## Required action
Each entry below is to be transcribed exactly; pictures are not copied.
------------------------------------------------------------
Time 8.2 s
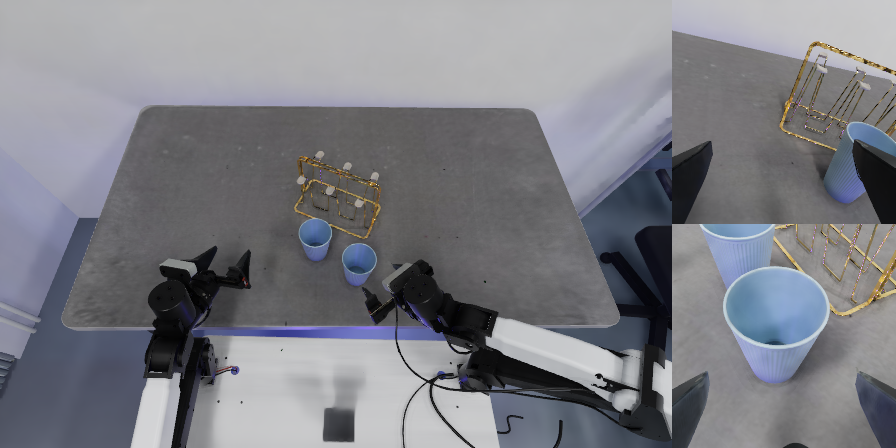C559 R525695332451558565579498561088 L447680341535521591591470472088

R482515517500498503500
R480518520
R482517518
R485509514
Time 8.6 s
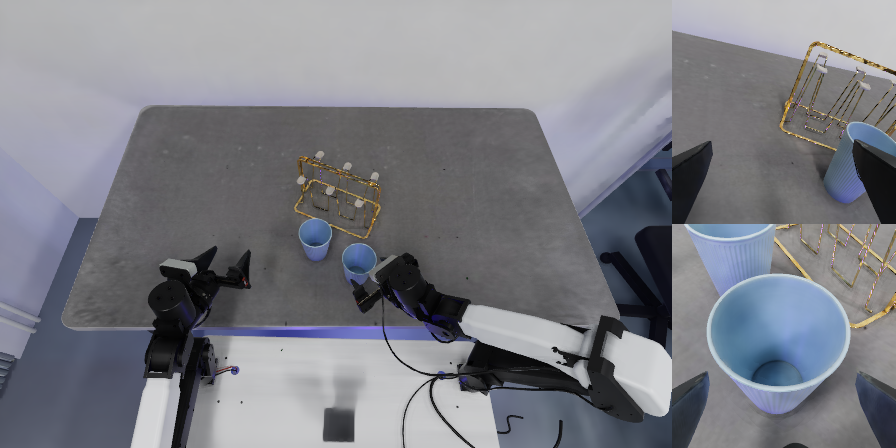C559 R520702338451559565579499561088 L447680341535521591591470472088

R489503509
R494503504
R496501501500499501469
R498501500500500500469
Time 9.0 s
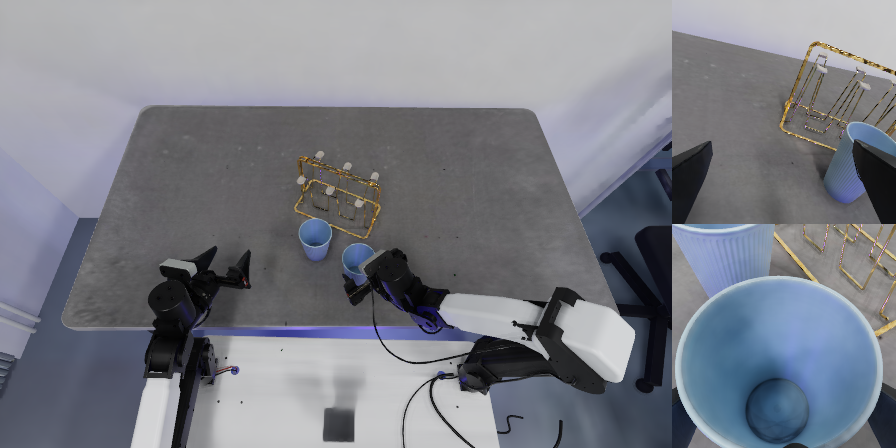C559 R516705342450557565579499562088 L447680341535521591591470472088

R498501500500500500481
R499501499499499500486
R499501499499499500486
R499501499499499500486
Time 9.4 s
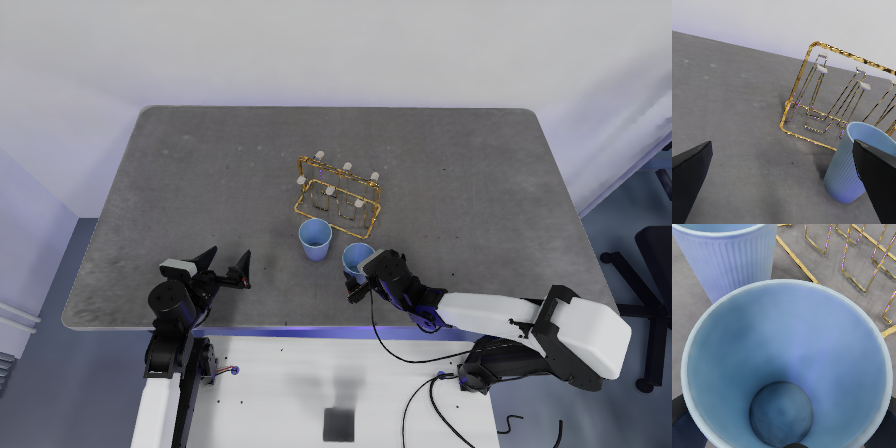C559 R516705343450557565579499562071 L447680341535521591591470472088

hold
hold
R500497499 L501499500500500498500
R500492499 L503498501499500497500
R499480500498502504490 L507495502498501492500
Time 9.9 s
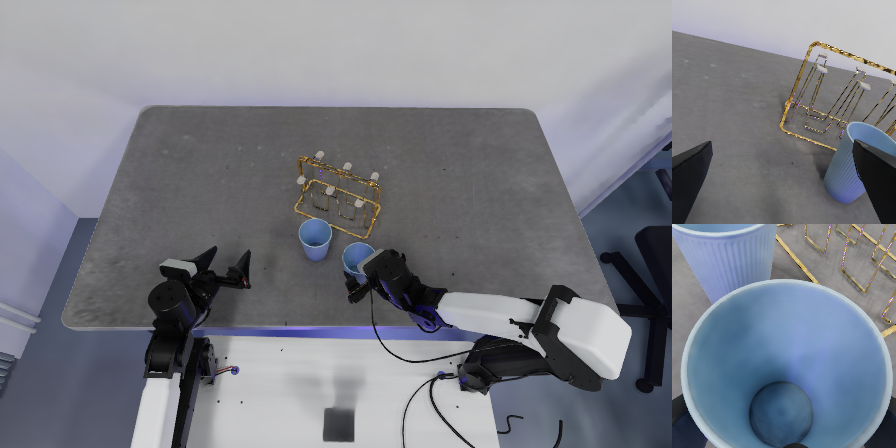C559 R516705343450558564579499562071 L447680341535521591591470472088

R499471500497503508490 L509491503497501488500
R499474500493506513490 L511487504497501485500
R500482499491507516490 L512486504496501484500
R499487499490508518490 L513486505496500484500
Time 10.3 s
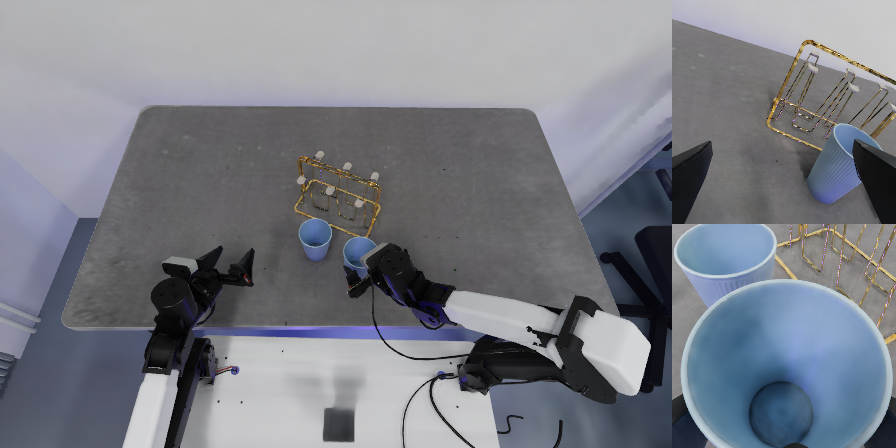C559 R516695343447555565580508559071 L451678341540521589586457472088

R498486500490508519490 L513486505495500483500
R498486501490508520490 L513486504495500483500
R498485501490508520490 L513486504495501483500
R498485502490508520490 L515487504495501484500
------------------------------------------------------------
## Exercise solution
Time 8.2 s
C559 R525695332451558565579498561088 L447680341535521591591470472088

R482515517500498503500
R480518520
R482517518
R485509514
Time 8.6 s
C559 R520702338451559565579499561088 L447680341535521591591470472088

R489503509
R494503504
R496501501500499501469
R498501500500500500469
Time 9.0 s
C559 R516705342450557565579499562088 L447680341535521591591470472088

R498501500500500500481
R499501499499499500486
R499501499499499500486
R499501499499499500486
Time 9.4 s
C559 R516705343450557565579499562071 L447680341535521591591470472088

hold
hold
R500497499 L501499500500500498500
R500492499 L503498501499500497500
R499480500498502504490 L507495502498501492500
Time 9.9 s
C559 R516705343450558564579499562071 L447680341535521591591470472088

R499471500497503508490 L509491503497501488500
R499474500493506513490 L511487504497501485500
R500482499491507516490 L512486504496501484500
R499487499490508518490 L513486505496500484500
Time 10.3 s
C559 R516695343447555565580508559071 L451678341540521589586457472088

R498486500490508519490 L513486505495500483500
R498486501490508520490 L513486504495500483500
R498485501490508520490 L513486504495501483500
R498485502490508520490 L515487504495501484500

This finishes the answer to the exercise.